I don’t know about you, ladies, but I don’t remember diddly-squat from my rote learning days. I couldn’t rattle off dates of battles, or places those battles unfolded, or the names of the generals who fought.
But I can tell you this: I sat down at a pottery wheel for the first time in over six years and created something beautiful. Why? Because I learned pottery by doing. I experienced the process for myself, with my own two hands, and the hands remembered. The pottery teacher wandered by my first night back and asked me how long it had really been since I’d thrown. When I told him, he let out a low whistle and said, “Welcome home.”
There’s a reason people apprenticed to masters become masters themselves, in time. There’s a reason I could show my new teacher a way to choke in a pot that he’d never tried before. I’ve studied with masters. I wasn’t sitting in a corner, trying to learn how to throw a bowl from a book.

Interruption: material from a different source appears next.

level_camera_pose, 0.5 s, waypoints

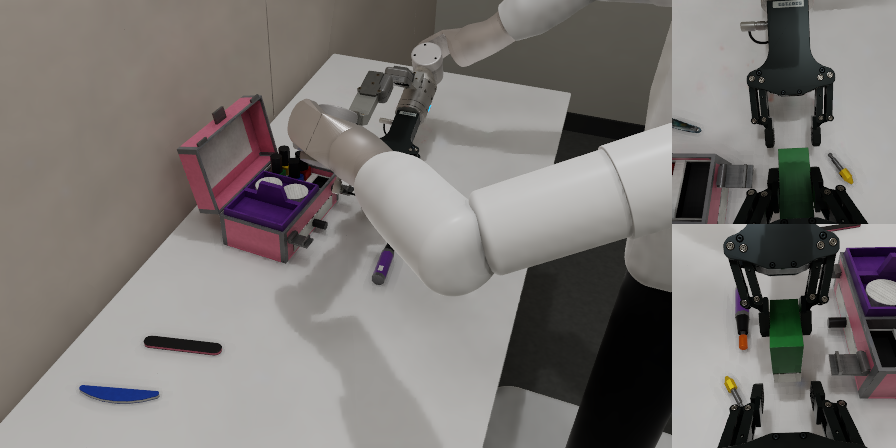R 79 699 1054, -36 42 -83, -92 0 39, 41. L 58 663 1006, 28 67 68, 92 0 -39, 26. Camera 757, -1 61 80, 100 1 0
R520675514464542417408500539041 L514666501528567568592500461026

Montessori school brings a ‘learn by doing’ attitude to education that far outstrips the ‘traditional’ schooling that most kids get. And thanks to my friend and temporarily single mother Laura, I’ve been reading an interesting treatise on the difference between ‘progressive’ and ‘traditional’ education:
“Progressive schools are the legacy of a long and proud tradition of thoughtful school practice stretching back for centuries” — including hands-on learning, multiage classrooms, and mentor-apprentice relationships — while what we generally refer to as traditional schooling “is largely the result of outdated policy changes that have calcified into conventions.” — Progressive Education: Why it’s hard to beat, and also hard to find, by Alfie Kohn, Independent Education
I’m not saying our children should become journeymen, but if you can link a learning experience to a hands-on slice of life example — say, reading about Roman civilization and then visiting the Pompeii exhibit at the museum — you’ll create knowledge that lasts a lifetime.